MongoDB Kafka Connector and Strimzi overview
Azure specific (optional) - Azure Event Hubs, Azure Cosmos DB and Azure Kubernetes Service
Setup and operate Source and Sink connectors
Test end to end scenario

All the artifacts are available on GitHub

Overview

Here is an overview of the different components:

I have used a contrived/simple example in order to focus on the plumbing, moving parts

MongoDB Kafka Connector(s)

The MongoDB Kafka Connect integration provides two connectors: Source and Sink

Source Connector: It pulls data from a MongoDB collection (that acts as a source) and writes them to Kafka topic
Sink connector: It is used to process the data in Kafka topic(s), persist them to another MongoDB collection (thats acts as a sink)

These connectors can be used independently as well, but in this blog, we will use them together to stitch the end-to-end solution

`Strimzi` overview

Strimzi simplifies the process of running Apache Kafka in a Kubernetes cluster by providing container images and Operators for running Kafka on Kubernetes. It is a part of the Cloud Native Computing Foundation as a Sandbox project (at the time of writing)

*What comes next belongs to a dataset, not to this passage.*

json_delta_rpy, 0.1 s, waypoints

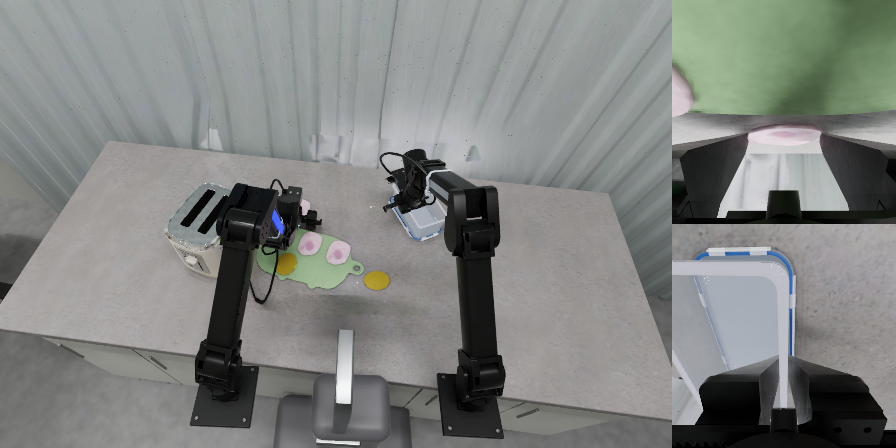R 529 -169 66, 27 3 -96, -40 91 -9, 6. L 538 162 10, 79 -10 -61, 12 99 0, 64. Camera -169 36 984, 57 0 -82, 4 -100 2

Strimzi Operators are fundamental to the project. These Operators are purpose-built with specialist operational knowledge to effectively manage Kafka. Operators simplify the process of: Deploying and running Kafka clusters and components, Configuring and securing access to Kafka, Upgrading and managing Kafka and even taking care of managing topics and users.

Prerequisites

kubectl - https://kubernetes.io/docs/tasks/tools/install-kubectl/

If you choose to use Azure Event Hubs, Azure Kubernetes Service or Azure Cosmos DB you will need a Microsoft Azure account. Go ahead and sign up for a free one!

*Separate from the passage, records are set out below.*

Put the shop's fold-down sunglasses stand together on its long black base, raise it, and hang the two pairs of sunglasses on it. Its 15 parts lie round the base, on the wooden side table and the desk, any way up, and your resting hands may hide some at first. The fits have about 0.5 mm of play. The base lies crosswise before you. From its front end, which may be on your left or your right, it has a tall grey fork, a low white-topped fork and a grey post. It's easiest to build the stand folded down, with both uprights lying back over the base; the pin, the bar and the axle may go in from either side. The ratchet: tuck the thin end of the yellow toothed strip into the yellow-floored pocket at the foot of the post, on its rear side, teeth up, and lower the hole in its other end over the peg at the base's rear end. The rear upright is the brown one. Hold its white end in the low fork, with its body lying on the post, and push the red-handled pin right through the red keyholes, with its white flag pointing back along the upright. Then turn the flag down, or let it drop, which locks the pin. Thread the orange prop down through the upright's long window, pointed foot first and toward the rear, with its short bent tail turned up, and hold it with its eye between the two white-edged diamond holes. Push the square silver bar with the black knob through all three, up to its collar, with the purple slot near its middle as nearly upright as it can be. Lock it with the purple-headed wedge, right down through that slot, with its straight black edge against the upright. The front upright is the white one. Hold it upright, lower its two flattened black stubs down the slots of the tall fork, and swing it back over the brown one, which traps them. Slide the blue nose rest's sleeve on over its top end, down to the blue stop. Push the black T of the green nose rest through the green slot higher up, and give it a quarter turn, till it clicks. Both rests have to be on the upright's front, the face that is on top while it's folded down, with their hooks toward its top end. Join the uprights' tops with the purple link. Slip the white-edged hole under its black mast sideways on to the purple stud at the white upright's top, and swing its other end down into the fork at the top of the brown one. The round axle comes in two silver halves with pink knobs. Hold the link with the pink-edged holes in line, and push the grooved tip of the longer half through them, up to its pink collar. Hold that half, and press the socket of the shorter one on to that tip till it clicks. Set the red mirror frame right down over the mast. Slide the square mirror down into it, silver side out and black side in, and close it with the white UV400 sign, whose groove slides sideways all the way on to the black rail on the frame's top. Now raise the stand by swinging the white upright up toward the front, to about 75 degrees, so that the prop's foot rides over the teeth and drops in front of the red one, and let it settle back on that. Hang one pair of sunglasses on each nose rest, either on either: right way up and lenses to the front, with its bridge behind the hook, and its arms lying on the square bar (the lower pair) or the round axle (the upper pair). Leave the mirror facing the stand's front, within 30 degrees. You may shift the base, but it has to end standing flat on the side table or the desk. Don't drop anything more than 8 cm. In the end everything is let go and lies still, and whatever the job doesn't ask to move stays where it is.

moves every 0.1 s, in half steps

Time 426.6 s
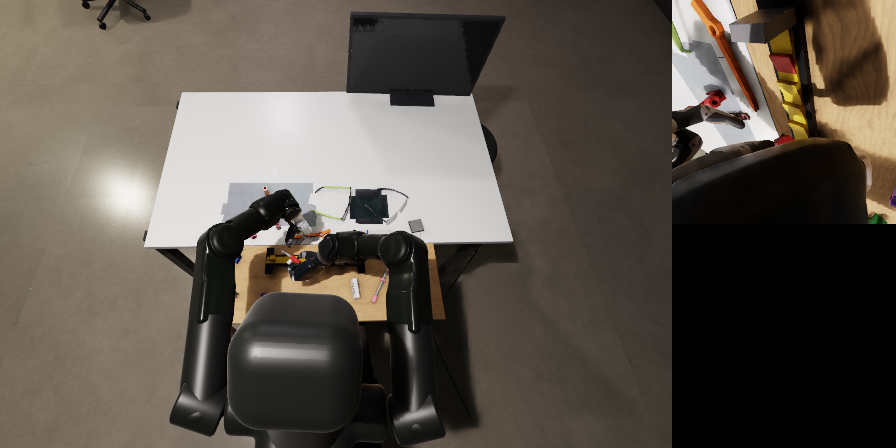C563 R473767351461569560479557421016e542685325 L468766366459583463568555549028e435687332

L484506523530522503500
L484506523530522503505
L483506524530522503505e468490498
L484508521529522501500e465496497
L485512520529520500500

Azure CLI or Azure Cloud Shell - you can either choose to install the Azure CLI if you don't have it already (should be quick!) or just use the Azure Cloud Shell from your browser.

Helm

I will be using Helm to install Strimzi. Here is the documentation to install Helm itself - https://helm.sh/docs/intro/install/

You can also use the YAML files directly to install Strimzi. Check out the quick start guide here - https://strimzi.io/docs/quickstart/latest/#proc-install-product-str

Let's start by setting up the required Azure services (if you're not using Azure, skip this section but please ensure you have the details for your Kafka cluster i.e. broker URLs and authentication credentials, if applicable)

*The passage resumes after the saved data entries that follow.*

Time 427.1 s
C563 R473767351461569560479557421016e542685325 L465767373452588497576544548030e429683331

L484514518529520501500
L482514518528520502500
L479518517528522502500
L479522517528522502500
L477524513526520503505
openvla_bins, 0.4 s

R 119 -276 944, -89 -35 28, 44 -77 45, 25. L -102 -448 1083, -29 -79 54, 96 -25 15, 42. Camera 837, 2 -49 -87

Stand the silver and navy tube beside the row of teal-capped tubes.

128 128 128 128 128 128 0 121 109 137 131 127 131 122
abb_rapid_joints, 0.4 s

I recommend installing the below services as a part of a single Azure Resource Group which makes it easy to clean up these services

Azure Cosmos DB

You need to create an Azure Cosmos DB account with the MongoDB API support enabled along with a Database and Collection. Follow these steps to setup Azure Cosmos DB using the Azure portal:

Create an Azure Cosmos DB account
Add a database and collection and get the connection string

Learn more about how to Work with databases, containers, and items in Azure Cosmos DB

If you want to use the Azure CLI or Cloud Shell, here is the sequence of commands which you need to execute:

Create an Azure Cosmos DB account (notice --kind MongoDB)

az cosmosdb create --resource-group <RESOURCE_GROUP> --name <COSMOS_DB_NAME> --kind MongoDB

Create the database

az cosmosdb mongodb database create --account-name <COSMOS_DB_ACCOUN> --name <COSMOS_DB_NAME> --resource-group <RESOURCE_GROUP>

Finally, create a collection within the database

az cosmosdb mongo collection create --account-name <COSMOS_DB_ACCOUNT> --database-name <COSMOS_DB_NAME> --name <COSMOS_COLLECTION_NAME> --resource-group-name <RESOURCE_GROUP> --shard <SHARDING_KEY_PATH>

Get the connection string and save it. You will be using it later

az cosmosdb list-connection-strings --name <COSMOS_DB_ACCOUNT> --resource-group <RESOURCE_GROUP> -o tsv --query connectionStrings[0].connectionString

Seed the collection with some data. There are many ways you could do this. For the purposes of this tutorial, I would recommend quick and easy, such as:

The Data Explorer tab available in the Azure portal (when you create an Azure Cosmos DB account)
Azure Cosmos DB explorer (a standalone web-based interface )
Native Mongo shell (via the Data Explorer tab in Azure Portal)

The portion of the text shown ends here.